O termo retoma a articulação entre Incra e Embrapa iniciada em 2003 e renovada em 2005 e 2008. Nesta edição, a parceria tem vigência de setembro de 2014 a dezembro de 2015 e será custeada por investimentos de R$ 2,3 milhões do Incra.  

O presidente do Instituto, Carlos Guedes, acredita que o conjunto de benefícios oferecidos aos agricultores deve refletir-se em aumento da produção, renda e qualidade dos produtos oriundos dos assentamentos. Carlos Guedes ainda percebe uma tendência de ampliação das áreas em transição para a agroecologia no RS e no País. 
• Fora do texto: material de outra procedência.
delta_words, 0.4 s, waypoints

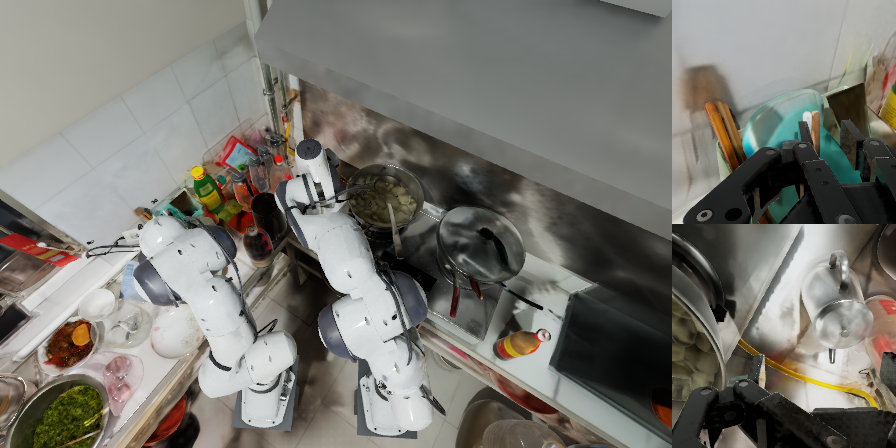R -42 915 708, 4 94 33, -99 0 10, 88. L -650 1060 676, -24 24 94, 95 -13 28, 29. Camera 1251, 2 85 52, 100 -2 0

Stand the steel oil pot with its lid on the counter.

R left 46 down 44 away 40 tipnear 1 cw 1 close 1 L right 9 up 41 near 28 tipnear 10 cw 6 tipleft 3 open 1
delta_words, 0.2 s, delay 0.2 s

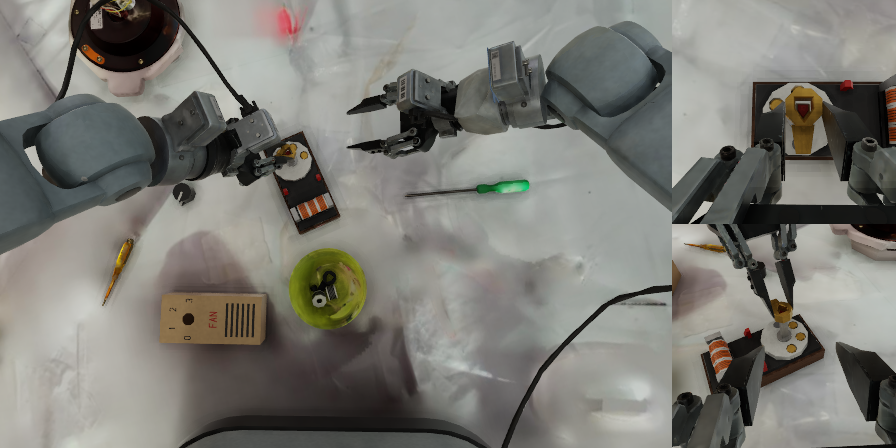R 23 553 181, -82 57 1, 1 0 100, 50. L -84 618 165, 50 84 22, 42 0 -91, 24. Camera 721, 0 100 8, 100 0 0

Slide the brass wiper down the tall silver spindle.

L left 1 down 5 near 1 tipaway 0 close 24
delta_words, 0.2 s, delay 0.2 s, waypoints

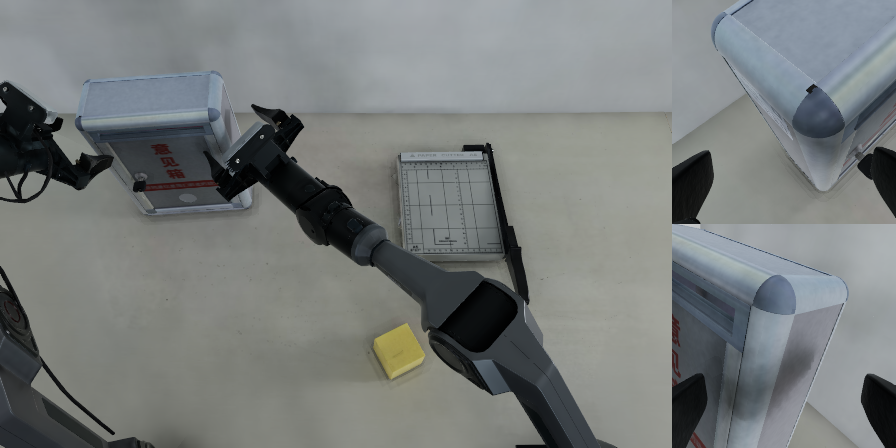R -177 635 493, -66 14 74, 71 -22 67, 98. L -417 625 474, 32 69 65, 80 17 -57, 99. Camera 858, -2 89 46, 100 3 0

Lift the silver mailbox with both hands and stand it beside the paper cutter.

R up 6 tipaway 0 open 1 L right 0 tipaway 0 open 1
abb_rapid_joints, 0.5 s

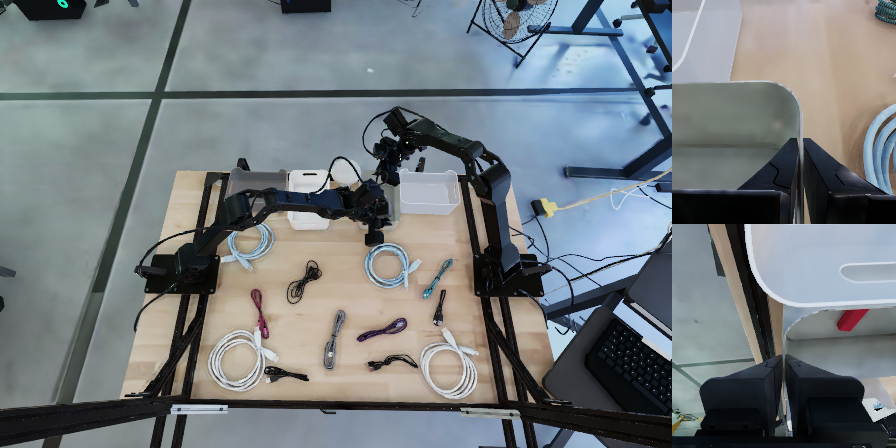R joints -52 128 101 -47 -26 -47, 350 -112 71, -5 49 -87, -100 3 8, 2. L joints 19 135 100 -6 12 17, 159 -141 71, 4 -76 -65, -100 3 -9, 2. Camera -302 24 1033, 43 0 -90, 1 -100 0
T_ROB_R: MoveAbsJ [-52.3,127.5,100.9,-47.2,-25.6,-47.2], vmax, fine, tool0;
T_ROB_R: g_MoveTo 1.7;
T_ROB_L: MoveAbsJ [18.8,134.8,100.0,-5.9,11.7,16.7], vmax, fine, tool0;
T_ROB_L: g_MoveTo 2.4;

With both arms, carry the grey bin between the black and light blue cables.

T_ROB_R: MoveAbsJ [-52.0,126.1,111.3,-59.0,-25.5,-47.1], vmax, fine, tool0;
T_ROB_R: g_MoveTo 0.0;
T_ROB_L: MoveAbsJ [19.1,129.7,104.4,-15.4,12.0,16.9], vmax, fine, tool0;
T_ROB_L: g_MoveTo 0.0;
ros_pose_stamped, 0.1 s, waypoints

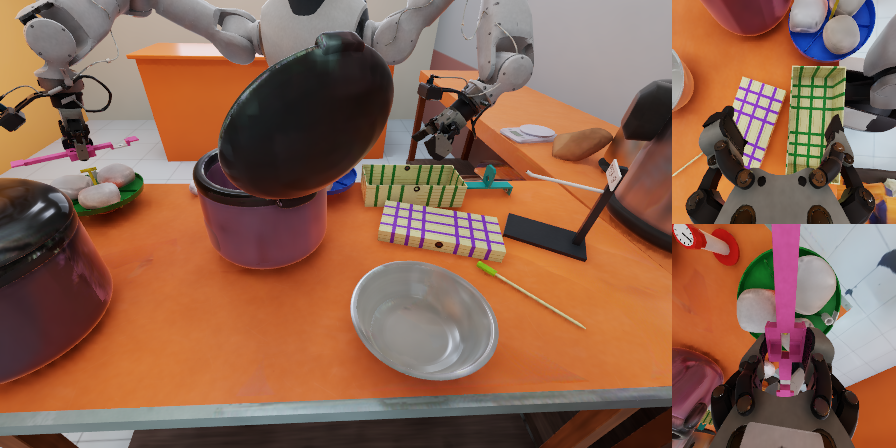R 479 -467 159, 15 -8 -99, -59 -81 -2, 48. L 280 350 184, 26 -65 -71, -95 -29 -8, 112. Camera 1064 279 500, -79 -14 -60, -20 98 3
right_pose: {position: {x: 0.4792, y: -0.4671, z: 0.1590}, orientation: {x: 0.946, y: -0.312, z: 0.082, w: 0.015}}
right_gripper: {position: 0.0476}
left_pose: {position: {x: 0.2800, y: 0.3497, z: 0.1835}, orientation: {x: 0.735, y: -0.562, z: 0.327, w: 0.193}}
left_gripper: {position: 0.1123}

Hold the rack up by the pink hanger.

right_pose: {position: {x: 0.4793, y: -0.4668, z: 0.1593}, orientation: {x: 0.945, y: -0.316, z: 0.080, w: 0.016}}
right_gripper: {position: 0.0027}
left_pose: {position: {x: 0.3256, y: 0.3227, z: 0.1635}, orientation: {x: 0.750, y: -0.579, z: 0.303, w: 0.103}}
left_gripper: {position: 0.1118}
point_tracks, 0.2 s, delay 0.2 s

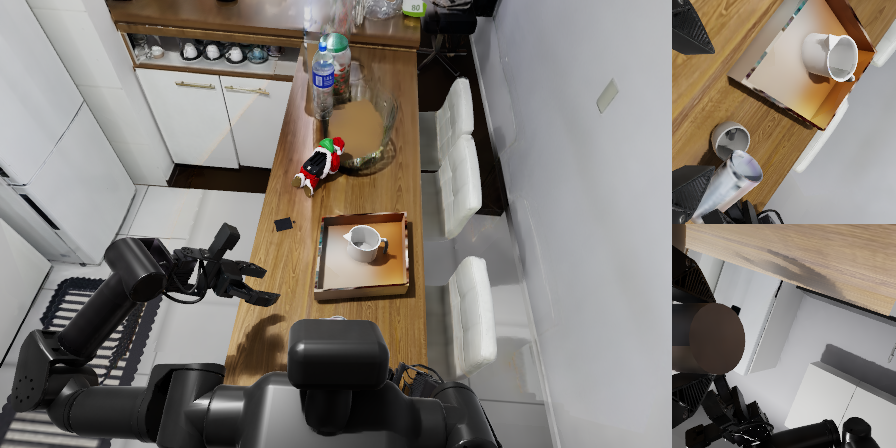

O chefe-geral da Embrapa Clima Temperado – entidade coordenadora –, Clenio Pillon, percebe que a discussão dentro do Conselho favoreceu a internalização dos anseios dos agricultores para transformá-los em ações pautadas pela sustentabilidade. “O projeto permite socializar conhecimentos, informações e tecnologias desenvolvidas pela pesquisa e perfeitamente aplicáveis às áreas da reforma agrária.” 

Proposta

O projeto Desenvolvimento Sustentável da Reforma Agrária no RS está estruturado em cinco objetivos com as seguintes temáticas: 1) segurança alimentar, proteção ambiental e comercialização; 2) qualificação das práticas sociais; 3) sistemas de produção dominantes nos assentamentos - leite, grãos (com destaque para arroz orgânico), sementes, mudas, fruticultura e olericultura; 4) assistência técnica com ênfase na agroecologia; e 5) gestão do projeto.  

 

Cada item desdobra-se em metas (totalizando 14), a serem atingidas por meio de atividades como: oficinas, seminários, jornadas técnicas, intercâmbios entre agricultores, implantação de unidades demonstrativas ou de observação e parcerias com prefeituras.  

Outra inovação planejada é o Observatório da Reforma Agrária. Prevista para ser constituída por diversas instituições, esta estrutura tem como objetivos reunir informações, articular políticas públicas e contribuir para o desenvolvimento dos assentamentos.  

Comercialização 

Após a assinatura do termo entre Incra e Embrapa, a agenda da 37ª Expointer contou com a inauguração oficial do Pavilhão da Agricultura Familiar, onde está instalada a 16ª Feira da Agricultura Familiar. Com 200 estandes, todos ocupados, o espaço oferece a venda de produtos artesanais, além de alimentos de origem animal e vegetal. A reforma agrária está representada pelos ramos de sucos, arroz orgânico, embutidos, sementes e queijos.